A second attempt to penetrate the burrows is better equipped, with twine, flashlights and a compass. The engineer Dewar leads the way, eventually discovering a shaft leading upwards. Standing up in the shaft, he hears the sound of shifting bodies and a grinding, gnawing sound from above. He points his flashlight upwards, attracting the attention of whatever monstrosity is making that ungodly noise. With superhuman suddenness, a hideous dog-like head appears over the top of the shaft and a human-like creature with sharp teeth and vicious talon-like nails crawls vertically down the shaft, head-first. Before Dewar can react, it slashes at him with one of its clawed hands, severing the artery in his neck. Dewar points his signal flare up the shaft and ignites it, driving the creature back up the shaft into the darkness above. But for the gallant engineer it is too late. With his lifeblood gushing from his neck, he collapses onto the mud of the tunnel floor.

Fleeing for their lives, the other investigators crawl as fast as they can through the muddy tunnels to escape the horror. No-one remembers clearly how or where they exited the tunnels, but eventually they find their way back to their hotel, filthy and despondent at the loss of their friend.

Their brief spell in a jail cell had one good outcome, putting Elaine Gibbson in contact with Vienna’s criminal underworld, allowing the investigators to recruit the services of Jakob Moriarty, a burglar. Returning to Hunderprest’s apartment at night, Moriarty swiftly picks the lock allowing them to enter.

Within, they find Hunderprest in his library. Pointing his revolver at him, Moriarty demands that he raise his hands. Moriarty does so, but begins to utter words in a strange, unfamiliar language. Elaine Gibbson dashes forwards, trying to put her hat over his mouth, but Hunderprest grabs her by the wrist. He pulls out a small jackknife and holds it to her neck, warning the others to stay back. Dr. White rushes forwards, taking a swing at Hunderprest’s legs with his crowbar. Hunderprest crumples, at the same time slashing at Elaine’s neck. She falls to the ground in a pool of blood. Moriarty crowns Hunderprest with his own crowbar, killing him with a single blow to the head. Brother Bug staunches the bleeding from Elaine’s neck, but she needs urgent medical treatment. He carries her out into the street in search of a cab to take her to a hospital, leaving White and Moriarty to search the rest of the apartment.

The familiar sickly-sweet smell emanates from a walk-in closet in the bedroom, prompting Dr. White to search for a trapdoor. Indeed there is one, with a shaft leading downwards and an electric lightswitch near the top. Dr. White climbs down the ladder and is greeted by a scene of horror below. The walls and floor of this room are lined with marble stolen from tombs and mausoleums. Tapestries made of grave shrouds decorate the walls, interwoven with the filthy bones of their previous owners. On a table in the centre of the room stands the Brazen Head. Dr. White shrieks and is overcome with a wave of paranoia. He flees back up the ladder, notwithstanding Moriarty’s attempts to stop him.

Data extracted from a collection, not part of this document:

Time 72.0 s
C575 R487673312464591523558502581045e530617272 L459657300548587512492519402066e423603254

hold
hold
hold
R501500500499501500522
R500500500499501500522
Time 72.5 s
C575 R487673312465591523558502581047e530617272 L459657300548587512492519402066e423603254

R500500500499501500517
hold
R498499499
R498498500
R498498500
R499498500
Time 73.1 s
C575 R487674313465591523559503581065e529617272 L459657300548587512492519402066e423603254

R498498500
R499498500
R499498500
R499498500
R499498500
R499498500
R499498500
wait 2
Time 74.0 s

Now it is down to Moriarty to discover the horrors of the final chambers. A side room contains a marble slab with the worm-eaten body of a woman lying atop it—Hunderprest’s wife, who he had hoped to bring back to life by necromancy with the aid of the Brass Head.

Searching beyond the door on the other side of the sepulchre, Moriarty saw the final horror—four of the dog-headed humanoids, crouching in a circle, tearing the flesh from human bones with their teeth. Dewar’s dead eyes stare from the ruined remains of his face, while one of the ghouls gnaws on his skull.

Determining to make an end of them, Moriarty tosses Dr. White’s stick of dynamite towards the horrors, dashing back through the door. An explosion shakes the cavern, bringing down the ceiling of the clay tunnels and burying the monstrosities.

Hunderprest’s schemes and his grave-robbing are at an end, and the investigators decide it is time to leave Vienna, as quickly as possible, with the terrible knowledge that monstrous ghouls lurk in tunnels under the city, feeding on its dead.